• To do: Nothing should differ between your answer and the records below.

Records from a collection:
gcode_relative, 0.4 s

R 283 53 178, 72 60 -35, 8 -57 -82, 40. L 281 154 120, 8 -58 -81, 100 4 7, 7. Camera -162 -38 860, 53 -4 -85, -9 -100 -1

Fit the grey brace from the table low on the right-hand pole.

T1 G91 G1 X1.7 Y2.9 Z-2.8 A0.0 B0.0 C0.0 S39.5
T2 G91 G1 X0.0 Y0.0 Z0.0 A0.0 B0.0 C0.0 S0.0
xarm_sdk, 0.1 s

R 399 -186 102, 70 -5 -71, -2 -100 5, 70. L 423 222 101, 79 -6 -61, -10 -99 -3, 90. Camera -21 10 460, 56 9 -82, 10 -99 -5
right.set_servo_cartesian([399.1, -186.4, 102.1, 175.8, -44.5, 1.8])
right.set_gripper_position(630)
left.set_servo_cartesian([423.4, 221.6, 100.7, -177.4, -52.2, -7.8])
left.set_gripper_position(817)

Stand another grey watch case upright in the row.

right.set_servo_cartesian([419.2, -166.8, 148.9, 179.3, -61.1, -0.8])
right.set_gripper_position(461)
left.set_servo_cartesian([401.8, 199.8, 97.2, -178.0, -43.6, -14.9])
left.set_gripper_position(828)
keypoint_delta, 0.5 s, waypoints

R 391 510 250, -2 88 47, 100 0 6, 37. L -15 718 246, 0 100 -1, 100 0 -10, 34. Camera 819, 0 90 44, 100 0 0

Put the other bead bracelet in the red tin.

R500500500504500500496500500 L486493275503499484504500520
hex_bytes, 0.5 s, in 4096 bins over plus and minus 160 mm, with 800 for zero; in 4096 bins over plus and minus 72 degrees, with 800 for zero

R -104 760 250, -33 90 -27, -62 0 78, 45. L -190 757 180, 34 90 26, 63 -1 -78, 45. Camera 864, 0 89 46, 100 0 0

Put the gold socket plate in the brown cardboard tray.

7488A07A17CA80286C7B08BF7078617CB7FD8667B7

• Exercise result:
gcode_relative, 0.4 s

R 283 53 178, 72 60 -35, 8 -57 -82, 40. L 281 154 120, 8 -58 -81, 100 4 7, 7. Camera -162 -38 860, 53 -4 -85, -9 -100 -1

Fit the grey brace from the table low on the right-hand pole.

T1 G91 G1 X1.7 Y2.9 Z-2.8 A0.0 B0.0 C0.0 S39.5
T2 G91 G1 X0.0 Y0.0 Z0.0 A0.0 B0.0 C0.0 S0.0
xarm_sdk, 0.1 s

R 399 -186 102, 70 -5 -71, -2 -100 5, 70. L 423 222 101, 79 -6 -61, -10 -99 -3, 90. Camera -21 10 460, 56 9 -82, 10 -99 -5
right.set_servo_cartesian([399.1, -186.4, 102.1, 175.8, -44.5, 1.8])
right.set_gripper_position(630)
left.set_servo_cartesian([423.4, 221.6, 100.7, -177.4, -52.2, -7.8])
left.set_gripper_position(817)

Stand another grey watch case upright in the row.

right.set_servo_cartesian([419.2, -166.8, 148.9, 179.3, -61.1, -0.8])
right.set_gripper_position(461)
left.set_servo_cartesian([401.8, 199.8, 97.2, -178.0, -43.6, -14.9])
left.set_gripper_position(828)
keypoint_delta, 0.5 s, waypoints

R 391 510 250, -2 88 47, 100 0 6, 37. L -15 718 246, 0 100 -1, 100 0 -10, 34. Camera 819, 0 90 44, 100 0 0

Put the other bead bracelet in the red tin.

R500500500504500500496500500 L486493275503499484504500520
hex_bytes, 0.5 s, in 4096 bins over plus and minus 160 mm, with 800 for zero; in 4096 bins over plus and minus 72 degrees, with 800 for zero

R -104 760 250, -33 90 -27, -62 0 78, 45. L -190 757 180, 34 90 26, 63 -1 -78, 45. Camera 864, 0 89 46, 100 0 0

Put the gold socket plate in the brown cardboard tray.

7488A07A17CA80286C7B08BF7078617CB7FD8667B7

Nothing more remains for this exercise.